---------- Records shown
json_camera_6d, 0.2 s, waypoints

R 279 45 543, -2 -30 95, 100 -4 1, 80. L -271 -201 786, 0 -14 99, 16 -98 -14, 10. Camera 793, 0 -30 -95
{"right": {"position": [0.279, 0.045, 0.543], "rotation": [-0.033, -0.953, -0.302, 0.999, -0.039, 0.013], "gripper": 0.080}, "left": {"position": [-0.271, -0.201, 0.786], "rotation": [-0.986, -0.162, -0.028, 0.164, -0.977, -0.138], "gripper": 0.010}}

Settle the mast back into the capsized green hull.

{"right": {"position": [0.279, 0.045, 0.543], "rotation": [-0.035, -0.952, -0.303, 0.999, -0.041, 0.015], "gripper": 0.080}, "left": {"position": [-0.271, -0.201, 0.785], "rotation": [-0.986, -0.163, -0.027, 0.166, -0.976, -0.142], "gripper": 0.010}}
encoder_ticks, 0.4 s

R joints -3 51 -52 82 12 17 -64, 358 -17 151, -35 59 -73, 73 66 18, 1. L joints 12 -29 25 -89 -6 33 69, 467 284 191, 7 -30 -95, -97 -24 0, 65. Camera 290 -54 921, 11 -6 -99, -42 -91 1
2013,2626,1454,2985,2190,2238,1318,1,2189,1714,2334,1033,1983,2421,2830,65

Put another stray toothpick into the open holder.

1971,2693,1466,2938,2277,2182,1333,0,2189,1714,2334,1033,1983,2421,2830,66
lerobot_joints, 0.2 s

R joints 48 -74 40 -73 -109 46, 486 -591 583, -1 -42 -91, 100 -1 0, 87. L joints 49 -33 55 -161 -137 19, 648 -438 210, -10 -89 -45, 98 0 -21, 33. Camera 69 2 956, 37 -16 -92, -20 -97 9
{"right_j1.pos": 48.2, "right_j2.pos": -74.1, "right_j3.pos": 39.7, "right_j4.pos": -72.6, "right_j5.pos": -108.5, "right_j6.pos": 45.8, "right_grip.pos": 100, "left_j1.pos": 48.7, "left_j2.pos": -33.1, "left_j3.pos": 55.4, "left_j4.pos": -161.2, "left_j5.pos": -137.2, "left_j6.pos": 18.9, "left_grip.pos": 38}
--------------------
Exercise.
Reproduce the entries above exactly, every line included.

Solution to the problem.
json_camera_6d, 0.2 s, waypoints

R 279 45 543, -2 -30 95, 100 -4 1, 80. L -271 -201 786, 0 -14 99, 16 -98 -14, 10. Camera 793, 0 -30 -95
{"right": {"position": [0.279, 0.045, 0.543], "rotation": [-0.033, -0.953, -0.302, 0.999, -0.039, 0.013], "gripper": 0.080}, "left": {"position": [-0.271, -0.201, 0.786], "rotation": [-0.986, -0.162, -0.028, 0.164, -0.977, -0.138], "gripper": 0.010}}

Settle the mast back into the capsized green hull.

{"right": {"position": [0.279, 0.045, 0.543], "rotation": [-0.035, -0.952, -0.303, 0.999, -0.041, 0.015], "gripper": 0.080}, "left": {"position": [-0.271, -0.201, 0.785], "rotation": [-0.986, -0.163, -0.027, 0.166, -0.976, -0.142], "gripper": 0.010}}
encoder_ticks, 0.4 s

R joints -3 51 -52 82 12 17 -64, 358 -17 151, -35 59 -73, 73 66 18, 1. L joints 12 -29 25 -89 -6 33 69, 467 284 191, 7 -30 -95, -97 -24 0, 65. Camera 290 -54 921, 11 -6 -99, -42 -91 1
2013,2626,1454,2985,2190,2238,1318,1,2189,1714,2334,1033,1983,2421,2830,65

Put another stray toothpick into the open holder.

1971,2693,1466,2938,2277,2182,1333,0,2189,1714,2334,1033,1983,2421,2830,66
lerobot_joints, 0.2 s

R joints 48 -74 40 -73 -109 46, 486 -591 583, -1 -42 -91, 100 -1 0, 87. L joints 49 -33 55 -161 -137 19, 648 -438 210, -10 -89 -45, 98 0 -21, 33. Camera 69 2 956, 37 -16 -92, -20 -97 9
{"right_j1.pos": 48.2, "right_j2.pos": -74.1, "right_j3.pos": 39.7, "right_j4.pos": -72.6, "right_j5.pos": -108.5, "right_j6.pos": 45.8, "right_grip.pos": 100, "left_j1.pos": 48.7, "left_j2.pos": -33.1, "left_j3.pos": 55.4, "left_j4.pos": -161.2, "left_j5.pos": -137.2, "left_j6.pos": 18.9, "left_grip.pos": 38}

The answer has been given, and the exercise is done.